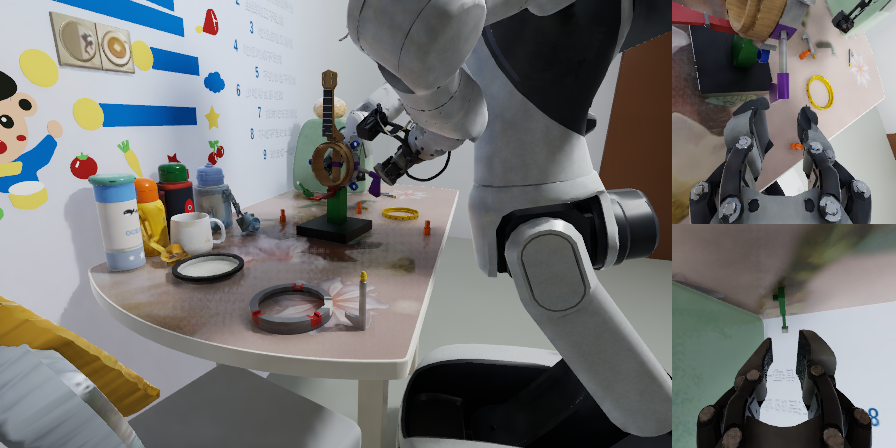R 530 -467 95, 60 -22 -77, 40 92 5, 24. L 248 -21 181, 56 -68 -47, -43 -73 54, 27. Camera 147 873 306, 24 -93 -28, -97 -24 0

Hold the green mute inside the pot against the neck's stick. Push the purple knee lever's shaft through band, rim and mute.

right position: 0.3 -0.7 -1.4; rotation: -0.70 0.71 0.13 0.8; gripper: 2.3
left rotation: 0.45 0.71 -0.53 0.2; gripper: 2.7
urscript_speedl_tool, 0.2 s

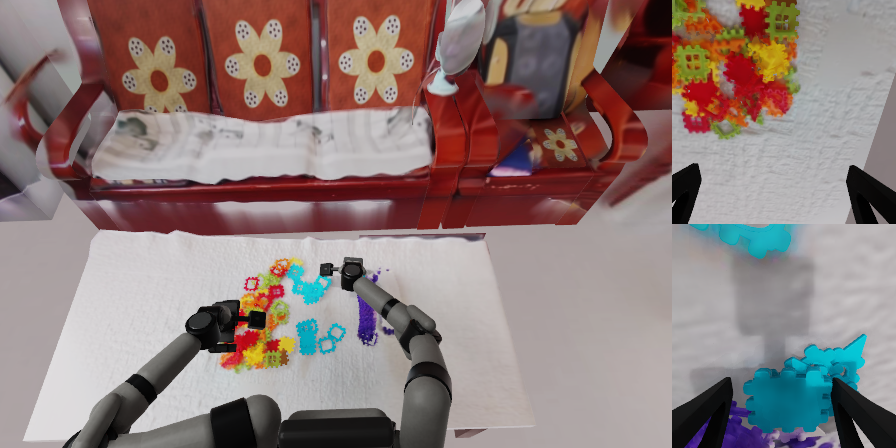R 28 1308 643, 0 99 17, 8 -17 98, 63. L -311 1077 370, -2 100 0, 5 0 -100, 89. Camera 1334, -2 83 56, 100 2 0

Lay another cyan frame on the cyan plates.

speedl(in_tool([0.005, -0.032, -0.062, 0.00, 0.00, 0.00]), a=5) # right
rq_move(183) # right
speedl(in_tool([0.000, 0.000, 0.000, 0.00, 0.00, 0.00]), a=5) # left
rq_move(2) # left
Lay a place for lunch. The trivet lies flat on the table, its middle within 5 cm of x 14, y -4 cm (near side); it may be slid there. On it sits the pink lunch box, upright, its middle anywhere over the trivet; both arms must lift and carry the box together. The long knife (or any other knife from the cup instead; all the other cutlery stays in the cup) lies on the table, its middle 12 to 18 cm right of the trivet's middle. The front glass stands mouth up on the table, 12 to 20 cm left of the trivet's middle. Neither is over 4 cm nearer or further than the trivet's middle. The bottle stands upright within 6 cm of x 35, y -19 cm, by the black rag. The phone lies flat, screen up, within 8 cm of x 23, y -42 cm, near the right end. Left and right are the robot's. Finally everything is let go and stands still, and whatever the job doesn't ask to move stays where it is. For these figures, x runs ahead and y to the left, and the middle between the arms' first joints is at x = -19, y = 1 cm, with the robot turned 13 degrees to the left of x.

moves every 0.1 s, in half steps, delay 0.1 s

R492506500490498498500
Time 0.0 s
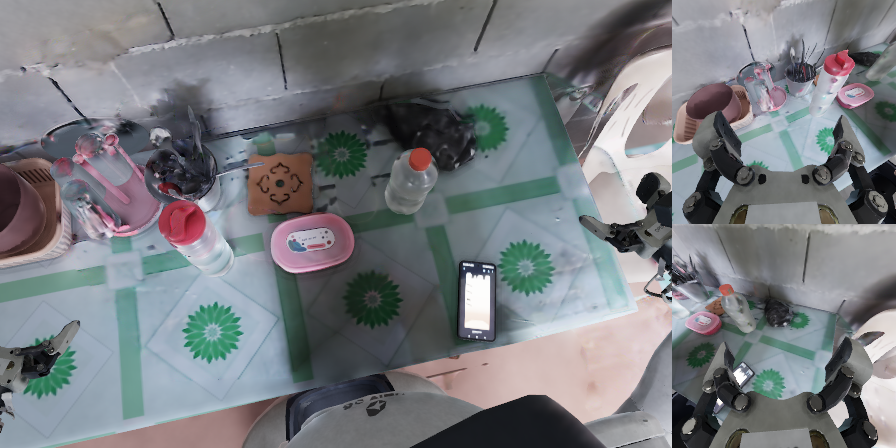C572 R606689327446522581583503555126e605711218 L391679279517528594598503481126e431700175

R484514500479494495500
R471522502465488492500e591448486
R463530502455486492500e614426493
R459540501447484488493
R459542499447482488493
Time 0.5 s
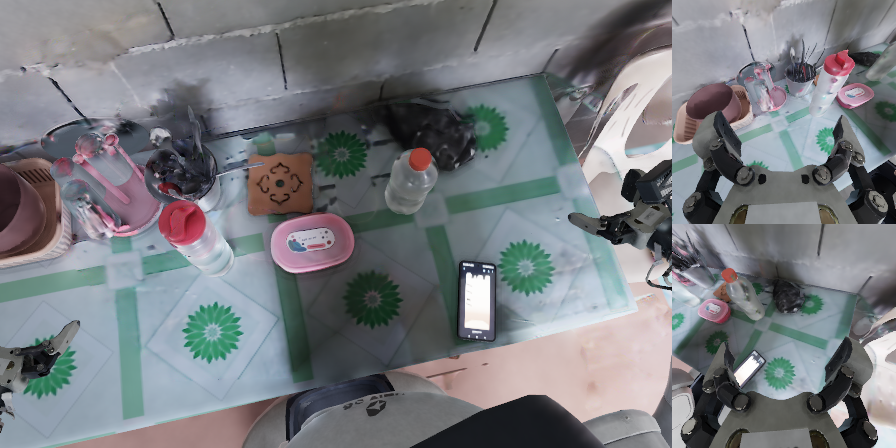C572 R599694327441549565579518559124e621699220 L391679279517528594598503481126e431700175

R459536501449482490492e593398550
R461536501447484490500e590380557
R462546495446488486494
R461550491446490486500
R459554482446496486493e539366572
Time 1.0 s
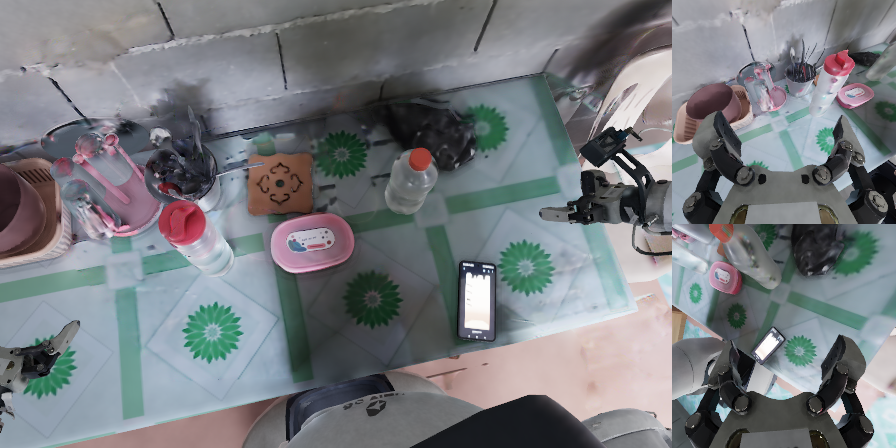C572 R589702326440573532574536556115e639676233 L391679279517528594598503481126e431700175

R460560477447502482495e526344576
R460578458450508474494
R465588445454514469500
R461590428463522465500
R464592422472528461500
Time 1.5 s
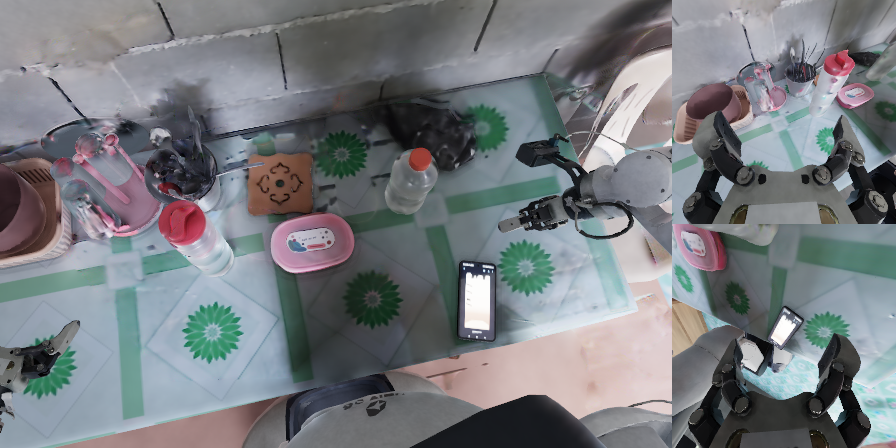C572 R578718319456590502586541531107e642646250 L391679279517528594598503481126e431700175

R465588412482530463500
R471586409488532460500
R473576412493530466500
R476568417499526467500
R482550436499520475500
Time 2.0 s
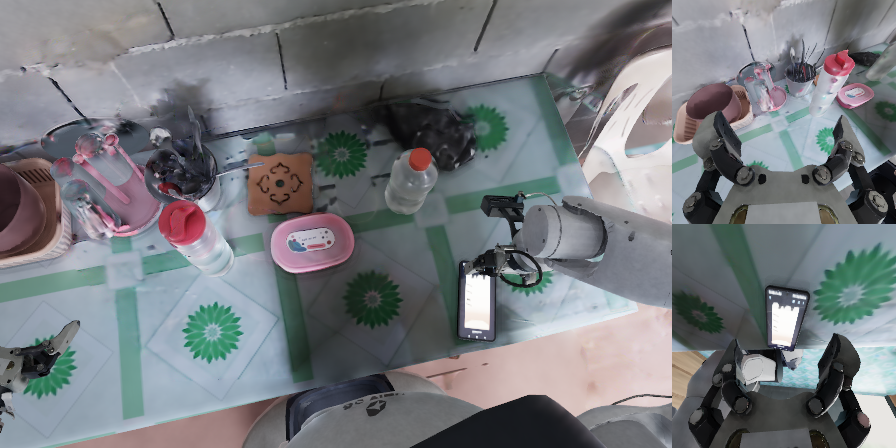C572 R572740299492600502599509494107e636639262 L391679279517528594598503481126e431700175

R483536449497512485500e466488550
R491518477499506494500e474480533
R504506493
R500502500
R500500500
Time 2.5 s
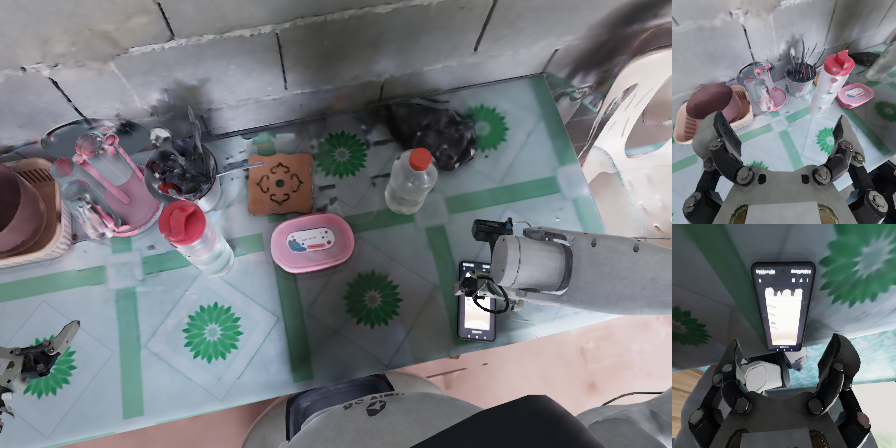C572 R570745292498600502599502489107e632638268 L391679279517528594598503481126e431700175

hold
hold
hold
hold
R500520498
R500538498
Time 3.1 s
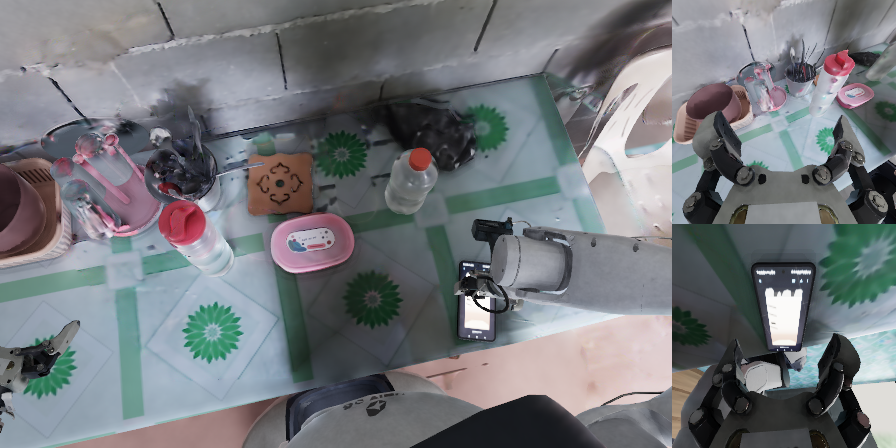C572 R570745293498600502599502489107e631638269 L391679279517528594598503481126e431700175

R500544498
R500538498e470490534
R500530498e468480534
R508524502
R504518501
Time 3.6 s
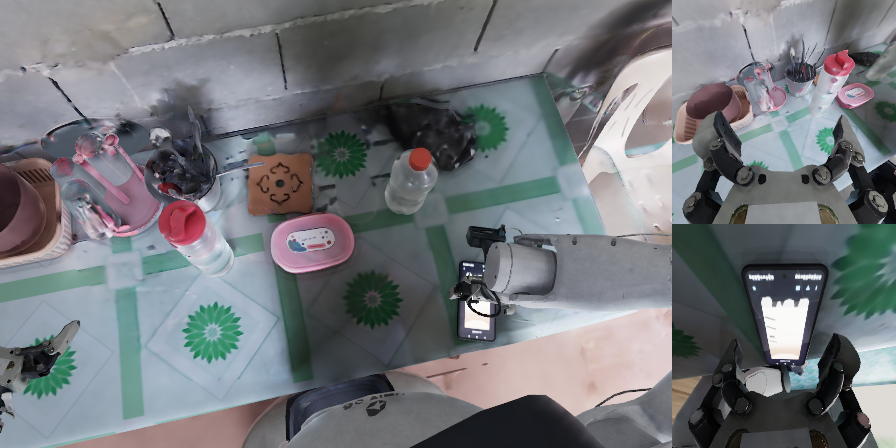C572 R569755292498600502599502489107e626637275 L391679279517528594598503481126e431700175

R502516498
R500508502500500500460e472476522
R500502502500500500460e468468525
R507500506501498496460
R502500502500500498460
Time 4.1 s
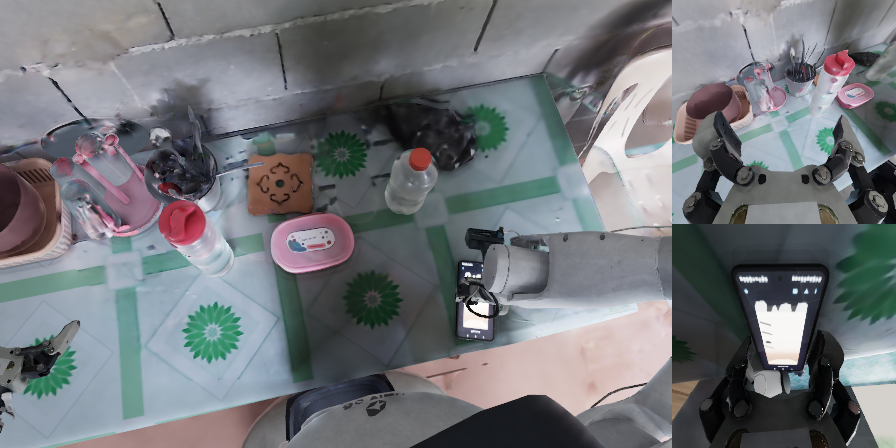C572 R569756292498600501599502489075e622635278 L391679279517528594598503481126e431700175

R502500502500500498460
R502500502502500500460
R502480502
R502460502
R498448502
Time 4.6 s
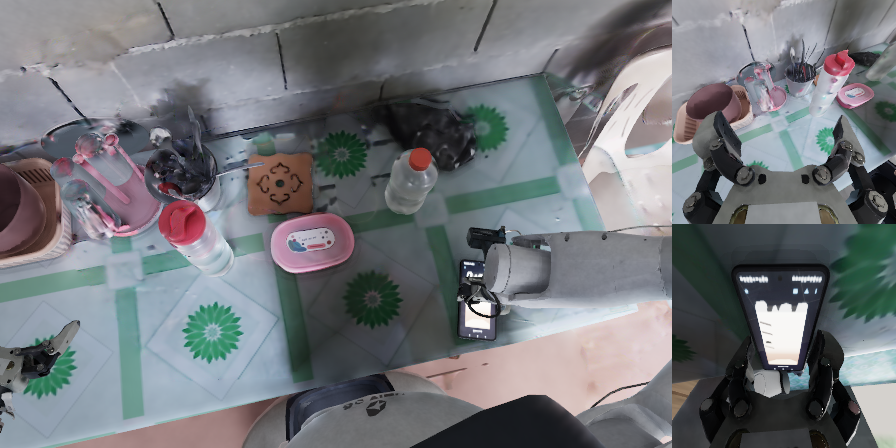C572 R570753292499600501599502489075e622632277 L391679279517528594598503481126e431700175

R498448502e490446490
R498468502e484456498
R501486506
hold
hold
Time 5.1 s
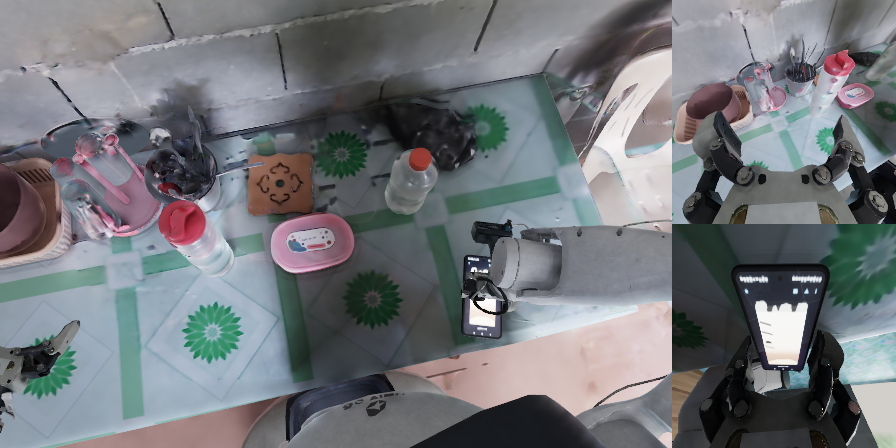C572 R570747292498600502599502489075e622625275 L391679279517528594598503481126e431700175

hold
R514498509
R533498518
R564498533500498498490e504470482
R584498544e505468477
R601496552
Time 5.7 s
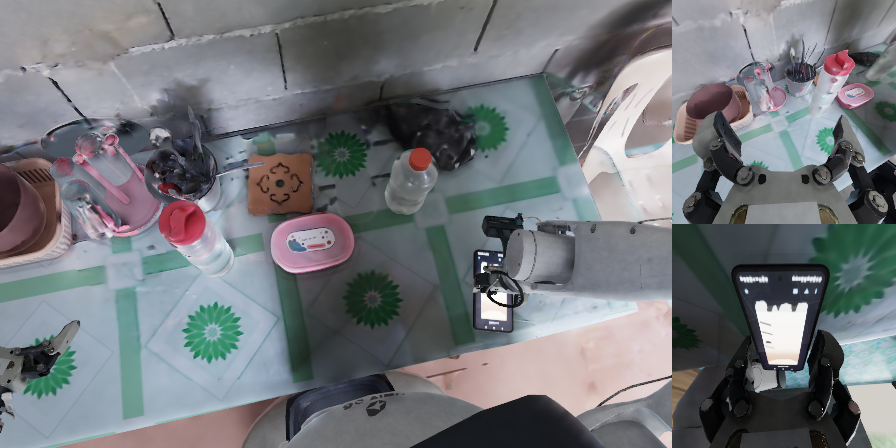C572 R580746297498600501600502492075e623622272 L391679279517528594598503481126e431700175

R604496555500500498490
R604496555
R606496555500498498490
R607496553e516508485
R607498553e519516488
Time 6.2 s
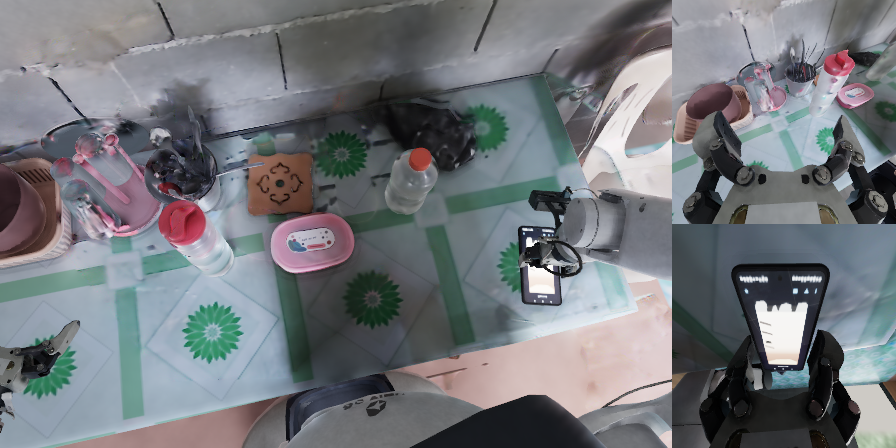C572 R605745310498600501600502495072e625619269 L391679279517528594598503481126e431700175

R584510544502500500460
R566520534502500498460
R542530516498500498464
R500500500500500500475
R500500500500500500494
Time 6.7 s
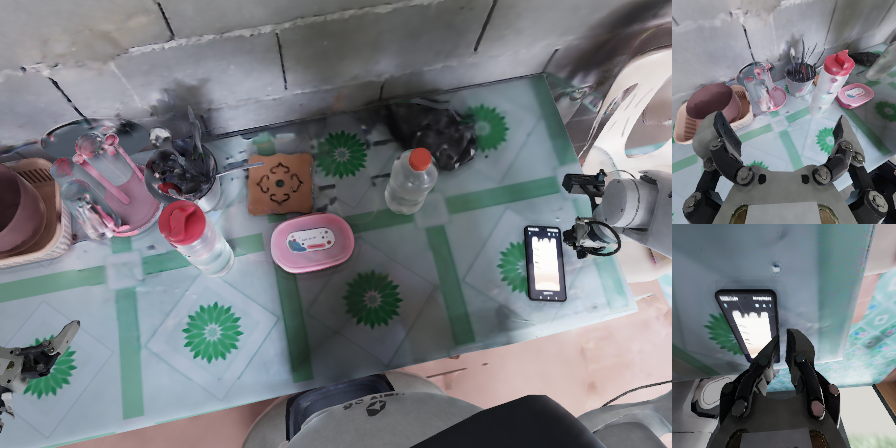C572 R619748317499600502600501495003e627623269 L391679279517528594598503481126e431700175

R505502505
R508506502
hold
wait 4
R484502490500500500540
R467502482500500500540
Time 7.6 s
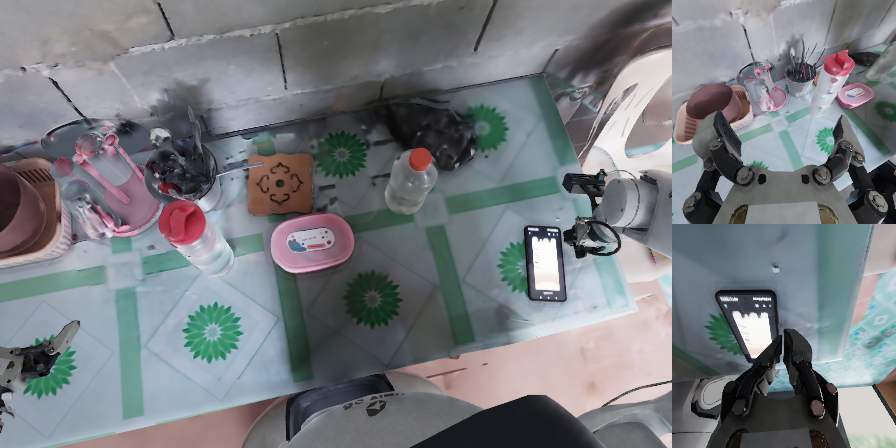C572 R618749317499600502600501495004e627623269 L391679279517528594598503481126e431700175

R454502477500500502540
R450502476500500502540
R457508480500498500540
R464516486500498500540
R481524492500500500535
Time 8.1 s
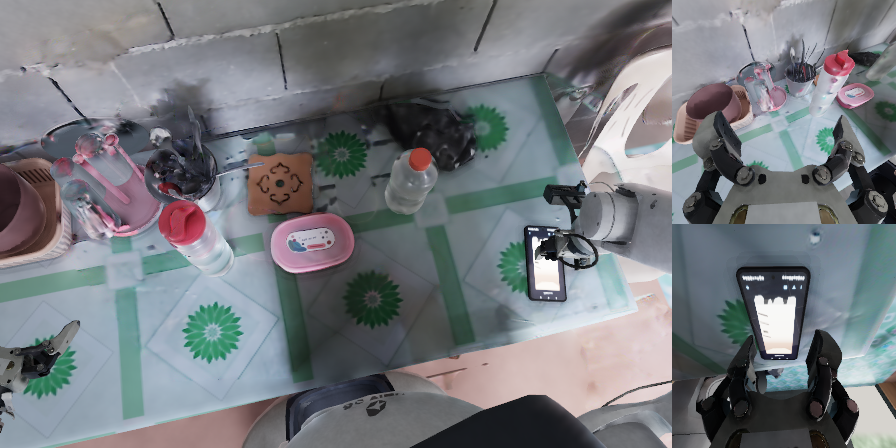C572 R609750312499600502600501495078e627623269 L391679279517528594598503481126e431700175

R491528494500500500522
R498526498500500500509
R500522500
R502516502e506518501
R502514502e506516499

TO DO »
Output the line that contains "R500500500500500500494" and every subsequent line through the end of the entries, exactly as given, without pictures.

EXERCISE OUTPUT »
R500500500500500500494
Time 6.7 s
C572 R619748317499600502600501495003e627623269 L391679279517528594598503481126e431700175

R505502505
R508506502
hold
wait 4
R484502490500500500540
R467502482500500500540
Time 7.6 s
C572 R618749317499600502600501495004e627623269 L391679279517528594598503481126e431700175

R454502477500500502540
R450502476500500502540
R457508480500498500540
R464516486500498500540
R481524492500500500535
Time 8.1 s
C572 R609750312499600502600501495078e627623269 L391679279517528594598503481126e431700175

R491528494500500500522
R498526498500500500509
R500522500
R502516502e506518501
R502514502e506516499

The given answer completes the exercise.